You’ve probably heard some version of the Gramsci quote “The old world is dying and the new world struggles to be born. Now is the time of monsters.” Here is a picture I made of the idea. I’m going to call this “time of monsters” the Gramsci Gap.
The line is generally attributed to Antonio Gramsci, but this particular version is actually a loose translation by Slavoj Žižek. A tighter translation of the original, according to a footnote in this essay, would be “…in this interregnum a great variety of morbid symptoms appear.” This last bit, in either form, is not usually included in the quote, but to me it is the most interesting part. It makes an otherwise vacuous thought interesting.
Žižek’s version, with “Now is the time of monsters,” captures the spirit of the original, but perhaps loses some of the useful specificity.
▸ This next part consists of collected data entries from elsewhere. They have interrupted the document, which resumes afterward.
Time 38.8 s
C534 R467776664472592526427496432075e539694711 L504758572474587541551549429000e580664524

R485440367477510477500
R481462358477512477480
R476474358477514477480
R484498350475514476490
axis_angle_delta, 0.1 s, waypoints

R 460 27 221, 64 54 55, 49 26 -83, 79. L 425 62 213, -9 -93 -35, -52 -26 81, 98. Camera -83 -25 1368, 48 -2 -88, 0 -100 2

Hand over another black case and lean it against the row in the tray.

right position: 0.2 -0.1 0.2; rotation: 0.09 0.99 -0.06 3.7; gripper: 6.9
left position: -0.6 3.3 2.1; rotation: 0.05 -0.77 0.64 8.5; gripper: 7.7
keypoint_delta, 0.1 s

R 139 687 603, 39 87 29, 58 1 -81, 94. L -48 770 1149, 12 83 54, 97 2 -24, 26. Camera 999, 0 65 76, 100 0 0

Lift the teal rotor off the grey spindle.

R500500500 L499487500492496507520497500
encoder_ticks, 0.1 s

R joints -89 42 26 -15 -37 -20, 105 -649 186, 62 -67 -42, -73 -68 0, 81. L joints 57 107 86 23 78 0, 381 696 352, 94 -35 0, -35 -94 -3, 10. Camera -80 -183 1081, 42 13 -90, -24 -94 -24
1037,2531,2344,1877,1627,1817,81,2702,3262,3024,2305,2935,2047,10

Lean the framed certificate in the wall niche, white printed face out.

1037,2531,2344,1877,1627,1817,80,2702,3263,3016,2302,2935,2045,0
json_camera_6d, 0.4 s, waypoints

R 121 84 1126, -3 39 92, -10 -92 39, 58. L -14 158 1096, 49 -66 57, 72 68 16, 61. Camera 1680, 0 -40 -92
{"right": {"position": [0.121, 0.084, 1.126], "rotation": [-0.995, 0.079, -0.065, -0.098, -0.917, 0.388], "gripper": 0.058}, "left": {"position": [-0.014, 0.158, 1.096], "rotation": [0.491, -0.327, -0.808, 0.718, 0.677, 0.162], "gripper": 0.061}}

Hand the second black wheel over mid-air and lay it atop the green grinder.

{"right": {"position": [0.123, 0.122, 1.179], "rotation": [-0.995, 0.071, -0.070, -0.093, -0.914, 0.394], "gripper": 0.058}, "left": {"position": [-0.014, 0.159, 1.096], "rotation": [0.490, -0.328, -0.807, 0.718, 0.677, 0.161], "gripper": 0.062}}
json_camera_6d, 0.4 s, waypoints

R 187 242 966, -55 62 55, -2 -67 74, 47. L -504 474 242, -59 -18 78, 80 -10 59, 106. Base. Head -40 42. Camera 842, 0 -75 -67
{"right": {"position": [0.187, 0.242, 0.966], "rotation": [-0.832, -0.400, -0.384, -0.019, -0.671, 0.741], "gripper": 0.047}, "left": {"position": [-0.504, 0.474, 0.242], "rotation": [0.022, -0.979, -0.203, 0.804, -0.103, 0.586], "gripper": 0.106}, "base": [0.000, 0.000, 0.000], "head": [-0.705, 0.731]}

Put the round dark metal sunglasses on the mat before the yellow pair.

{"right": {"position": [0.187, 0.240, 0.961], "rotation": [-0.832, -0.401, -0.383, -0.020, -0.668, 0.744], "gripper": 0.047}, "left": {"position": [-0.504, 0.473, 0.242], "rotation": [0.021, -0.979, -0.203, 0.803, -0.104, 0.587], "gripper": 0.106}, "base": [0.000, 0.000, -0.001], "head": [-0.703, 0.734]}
Interregnum suggests a particular understanding of old and new worlds as regnums — reigns of particular systems of governance rather than material circumstances or environmental epochs. The Latin regere is at the root of English words for both governance, like reign and regime, and words for measuring and ordering, such as regulation 1 and rule. The word ruler is particularly interesting since we use it both for a measuring stick and a monarch (which was also true of the original Latin apparently). This is not a coincidence. Measurement and control go together. The human ruler doesn’t just make the rules while remaining above them, he is also the measure of the rest of humanity.
The point of this little etymological digression is that the word interregnum could refer to either the period between the fall of one monarch and the rise of another or to the period between the fall of one system of rules and the rise of another. Most often, it refers to both, because it takes both to make a world in the sense of a regnum.